As if to back up the surgeon, Dave opened his eyes, staring curiously at the faces within his range of vision.
“What’s all this fuss about?” Dave asked quietly.
“There isn’t any fuss, Mr. Darrin,” replied the surgeon. “You were stunned by the force of that scrimmage, and there’s some blood on your face.”
“Let me wipe it off then, please, sir?” Dave begged. “I want to get back in the game.”
“You won’t play again, Mr. Darrin,” replied the surgeon.
“Not play this season?” demanded Dave in anguished amazement. “Please don’t joke with me, sir.”
“Oh, you’ll play, after a few days,” replied the surgeon, wetting a piece of gauze from the contents of a bottle that he had taken from his bag. With the gauze he wiped the blood away from Darrin’s cheek, revealing a surface cut of more width than depth. Then a light bandage was put on over the cut.
“Now, I guess you can rise all right, Mr. Darrin. This hospital man will go over to hospital with you.”
“I’m not ordered to stay there, I hope, sir?” murmured Dave anxiously.
“For two or three days, at any rate—yes,” replied the Naval surgeon. “Not because you’re going to be weak, but because we’ve got to have you under our eyes all the time if your face is to heal without a bad scar.”
Midshipman Darrin brought his hand up in salute to the surgeon, and again to Lieutenant-Commander Havens.

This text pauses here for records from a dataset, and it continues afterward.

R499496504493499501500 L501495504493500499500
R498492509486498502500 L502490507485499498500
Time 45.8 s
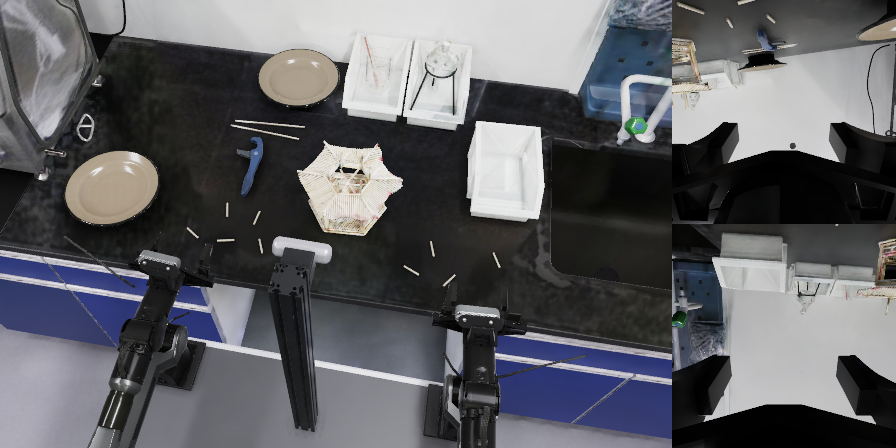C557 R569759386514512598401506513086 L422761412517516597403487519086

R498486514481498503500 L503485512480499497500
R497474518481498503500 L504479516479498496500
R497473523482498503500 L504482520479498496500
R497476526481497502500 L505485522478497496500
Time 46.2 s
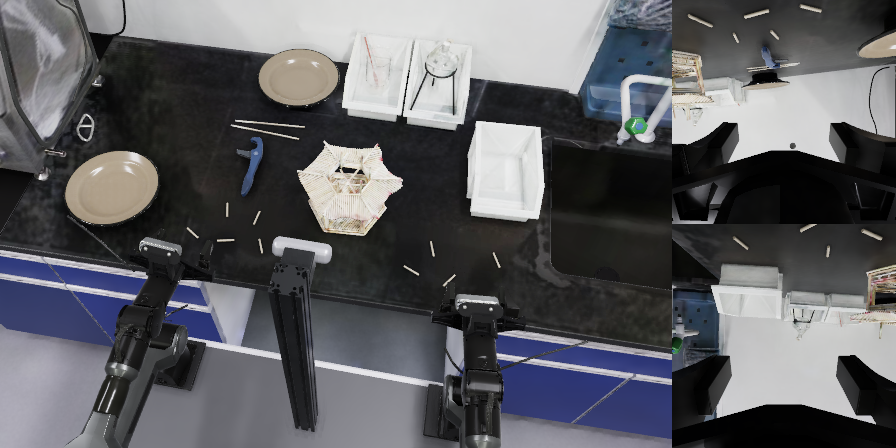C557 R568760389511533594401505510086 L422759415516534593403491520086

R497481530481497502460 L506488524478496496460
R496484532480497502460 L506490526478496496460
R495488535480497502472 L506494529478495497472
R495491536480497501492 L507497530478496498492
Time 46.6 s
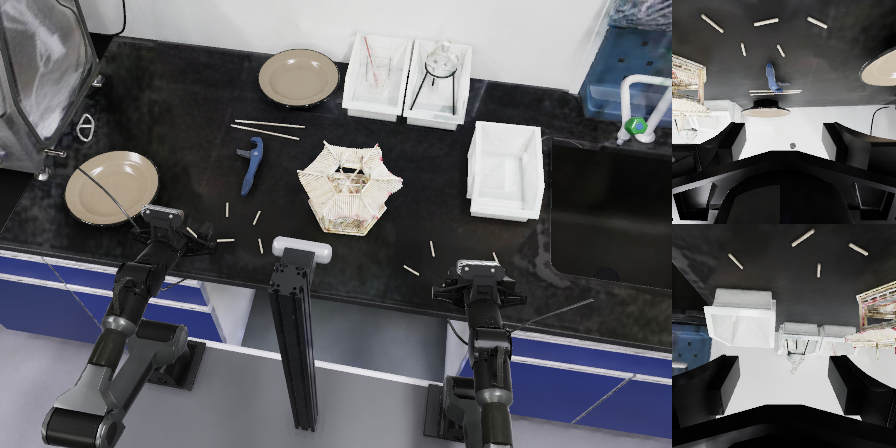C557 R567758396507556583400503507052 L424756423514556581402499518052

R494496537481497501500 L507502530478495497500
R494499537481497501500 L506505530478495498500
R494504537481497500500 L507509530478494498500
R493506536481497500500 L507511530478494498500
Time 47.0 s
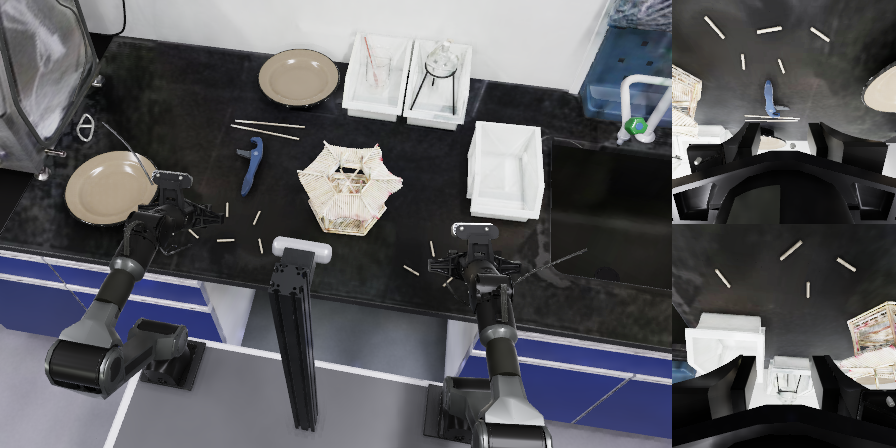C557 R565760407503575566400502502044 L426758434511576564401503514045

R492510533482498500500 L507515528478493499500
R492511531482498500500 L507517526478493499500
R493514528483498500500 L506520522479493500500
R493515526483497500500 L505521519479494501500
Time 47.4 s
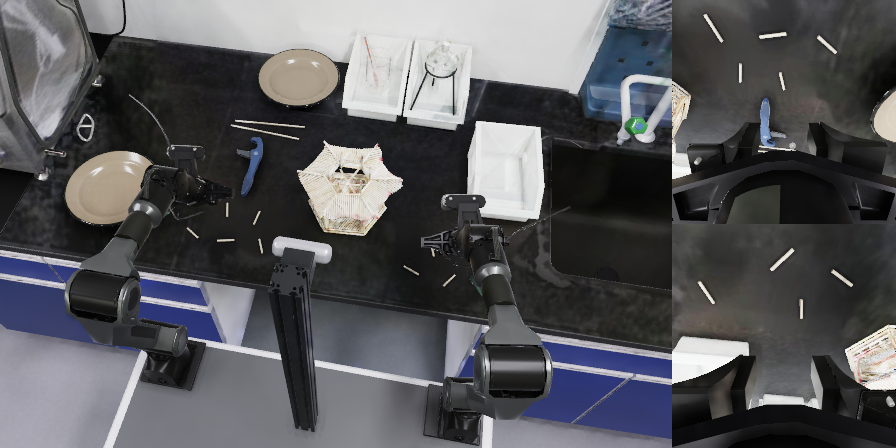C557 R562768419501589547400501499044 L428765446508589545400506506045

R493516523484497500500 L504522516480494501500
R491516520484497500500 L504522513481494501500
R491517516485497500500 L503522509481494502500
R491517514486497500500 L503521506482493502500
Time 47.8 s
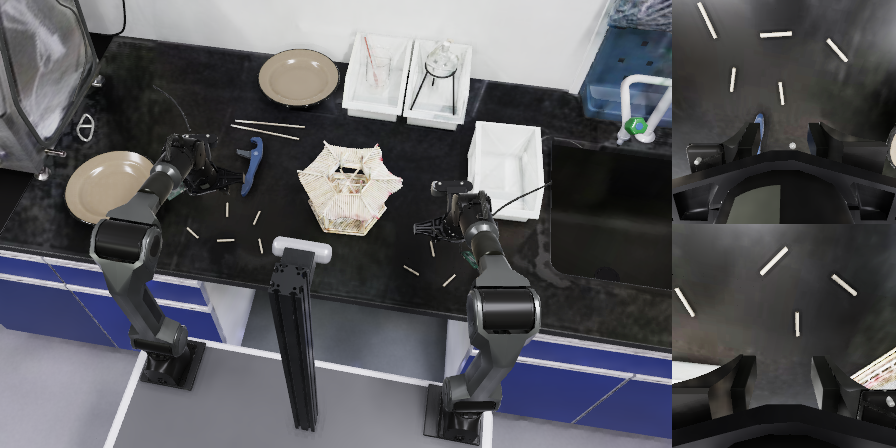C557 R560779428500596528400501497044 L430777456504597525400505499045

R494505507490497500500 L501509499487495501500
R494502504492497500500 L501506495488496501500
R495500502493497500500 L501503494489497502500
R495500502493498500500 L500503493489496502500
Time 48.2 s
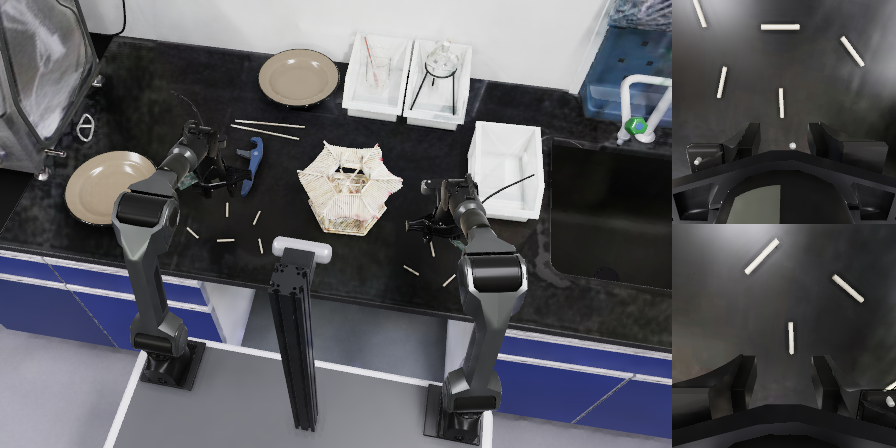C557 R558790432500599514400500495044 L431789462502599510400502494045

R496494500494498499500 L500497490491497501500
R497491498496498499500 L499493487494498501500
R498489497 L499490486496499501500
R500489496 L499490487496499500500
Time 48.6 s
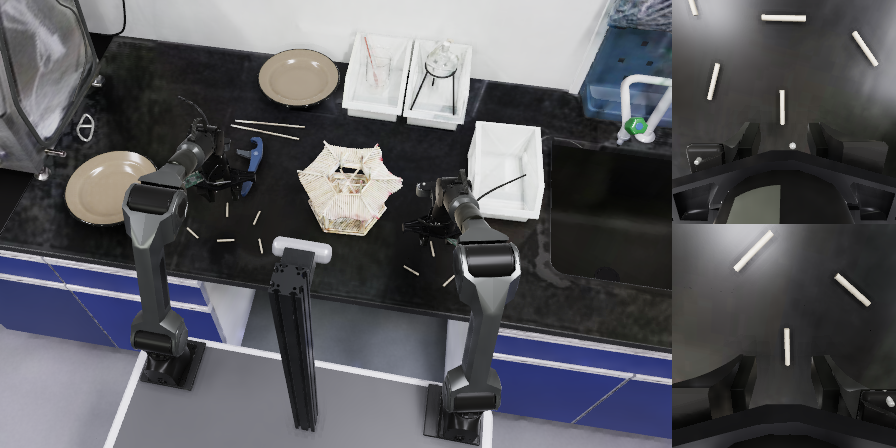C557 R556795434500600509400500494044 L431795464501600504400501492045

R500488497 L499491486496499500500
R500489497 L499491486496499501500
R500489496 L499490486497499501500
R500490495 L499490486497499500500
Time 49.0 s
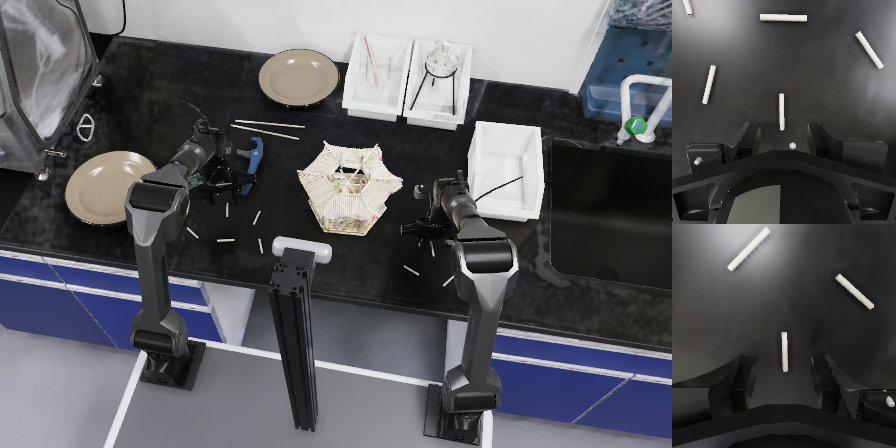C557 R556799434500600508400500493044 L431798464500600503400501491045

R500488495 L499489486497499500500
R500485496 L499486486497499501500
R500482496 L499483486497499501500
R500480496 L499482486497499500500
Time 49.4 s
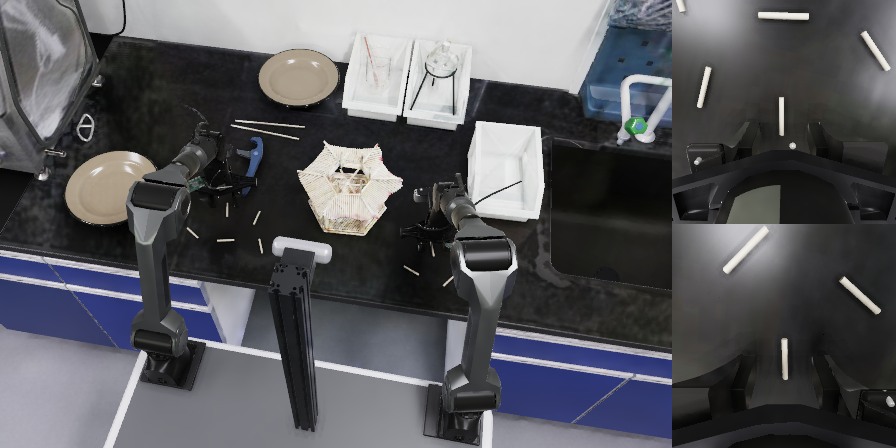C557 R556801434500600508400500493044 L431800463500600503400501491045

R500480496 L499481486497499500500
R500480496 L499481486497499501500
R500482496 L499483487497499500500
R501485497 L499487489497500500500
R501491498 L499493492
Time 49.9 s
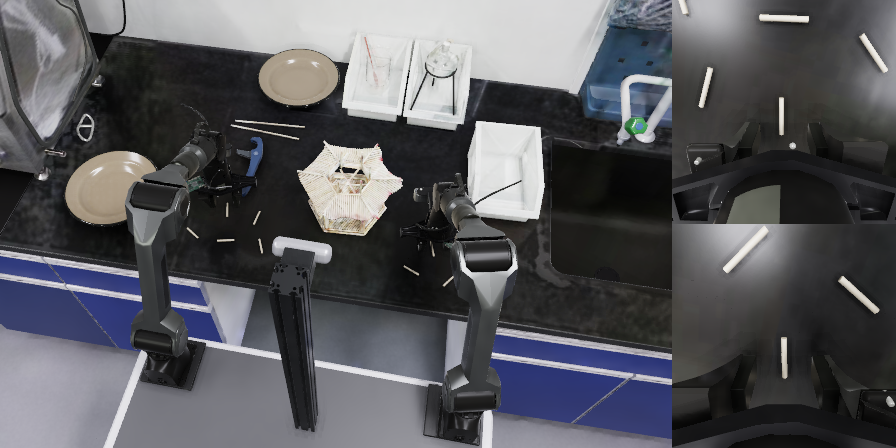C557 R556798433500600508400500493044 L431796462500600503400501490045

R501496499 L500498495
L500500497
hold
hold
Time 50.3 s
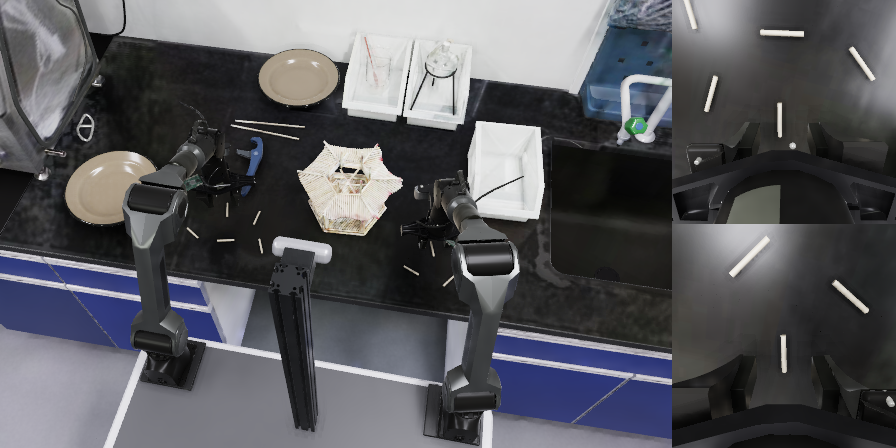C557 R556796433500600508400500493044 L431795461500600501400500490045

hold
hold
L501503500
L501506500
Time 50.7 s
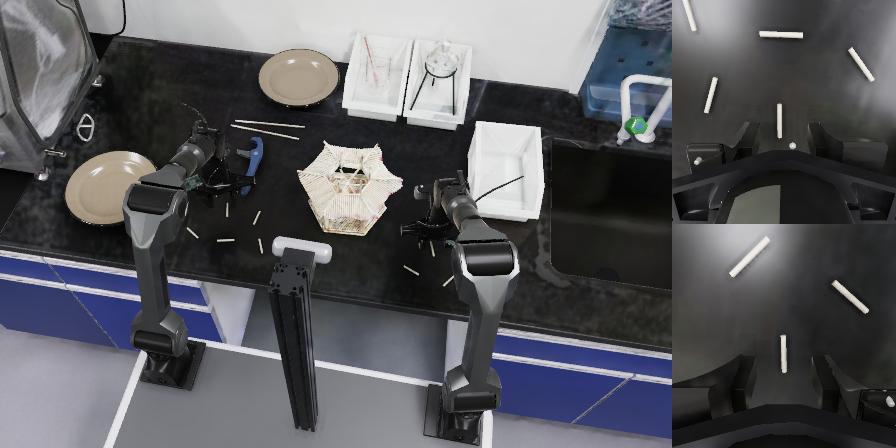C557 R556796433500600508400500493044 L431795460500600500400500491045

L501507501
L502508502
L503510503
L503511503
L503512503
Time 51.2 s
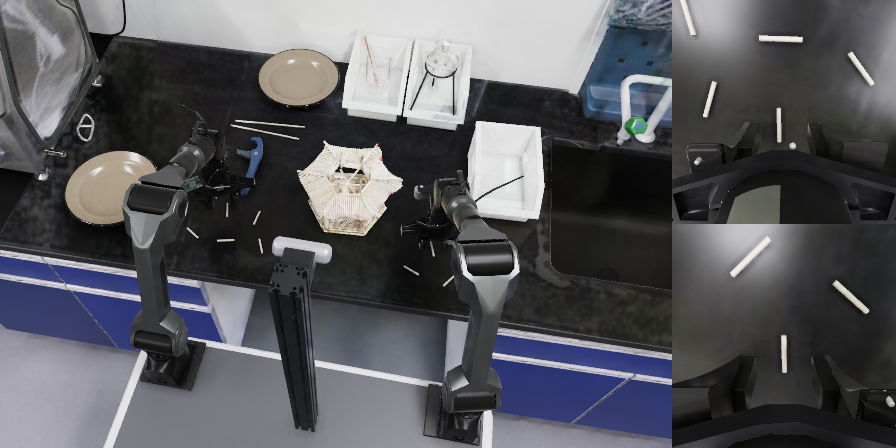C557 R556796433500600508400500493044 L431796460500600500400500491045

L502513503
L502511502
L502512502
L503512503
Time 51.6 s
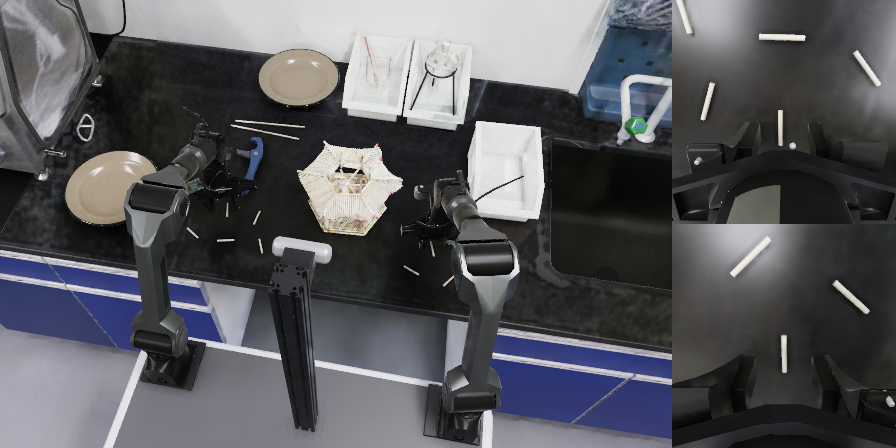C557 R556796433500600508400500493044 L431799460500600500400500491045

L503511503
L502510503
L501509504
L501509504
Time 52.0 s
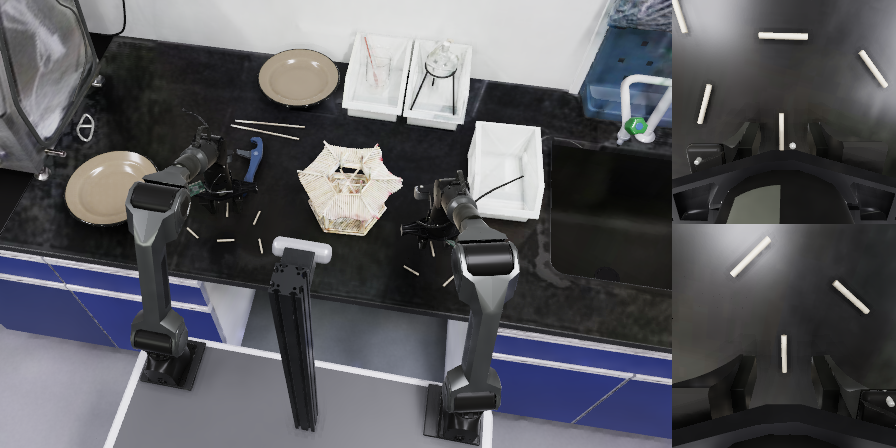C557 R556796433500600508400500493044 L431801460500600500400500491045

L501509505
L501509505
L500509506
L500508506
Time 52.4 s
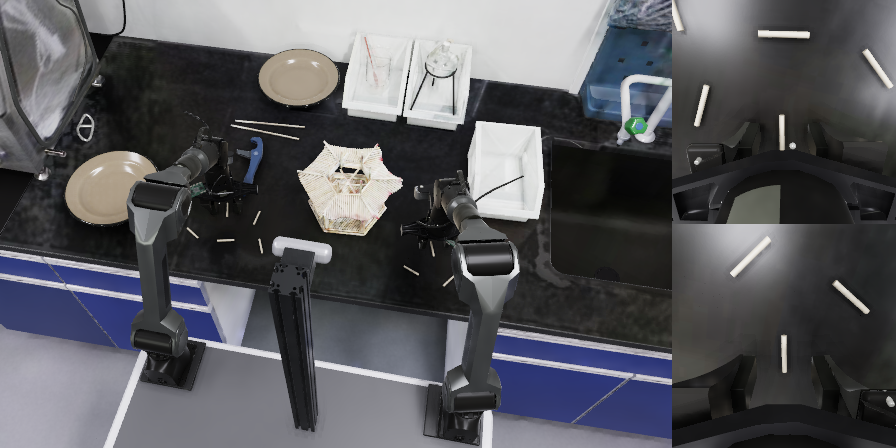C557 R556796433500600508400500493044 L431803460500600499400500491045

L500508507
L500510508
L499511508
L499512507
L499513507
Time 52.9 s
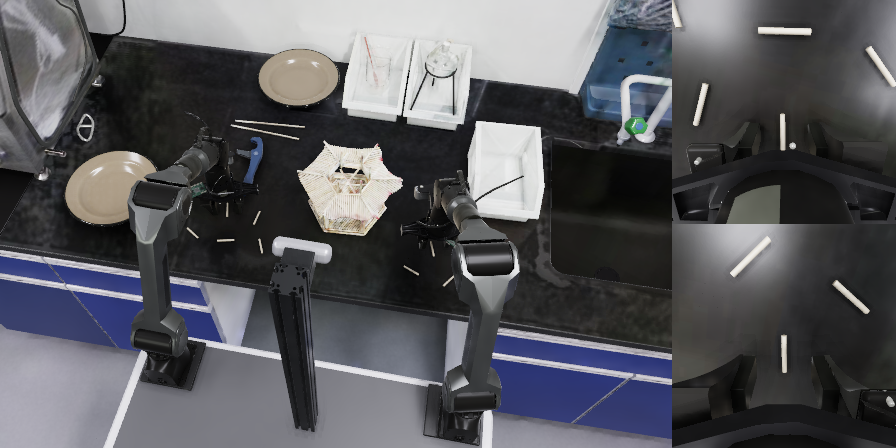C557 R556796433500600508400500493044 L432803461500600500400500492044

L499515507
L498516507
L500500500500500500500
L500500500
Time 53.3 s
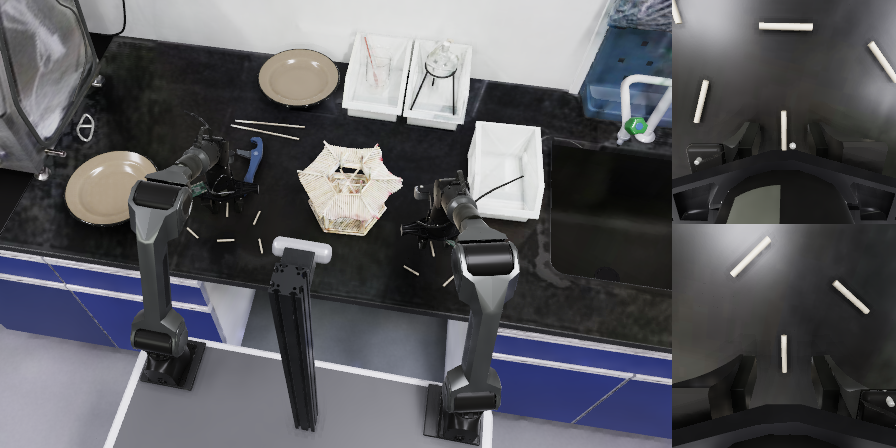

“Darrin laid up for a few days!” growled Captain Hepson, of the Navy team, just after Dave had started. “Now, when every day’s work counts!” Then wheeling suddenly:
“How did Darrin come to get cut in that fashion, anyway! Mr. Jetson, do you know anything about it?”
“What do you mean, sir?” demanded Jetson, bridling. “Do you insinuate that I tried to put a scar on Mr. Darrin’s face?”
“I asked you what you knew about the accident—if it were an accident?” Hepson pursued coldly.
“Your ‘if,’ sir, is insulting!”
Then there came to the spot a presence that could not be treated with anger. Lieutenant-Commander Havens was determined to know the truth.
“Mr. Jetson, had you anything in your possession, or did you wear anything, that could cut Mr. Damn’s face like that?” demanded the head coach.
“Nothing, sir, unless the sole of one of my shoes was responsible,” returned Jetson, barely concealing his anger under a mask of respect to an officer of the Navy.
“Let me see your shoes; sit down on the ground first, Mr. Jetson.”
The midshipman obeyed, though with no very good grace, and held up his right shoe for the inspection of the head coach.
“Now the other shoe, Mr. Jetson. Hm! Yes; along the inner sole of this shoe there are signs of what looks very much like blood. See here, Mr. Hepson.”
“Yes, sir; most certainly this is a streak of blood rubbed into the leather along this rather sharp edge of the sole.”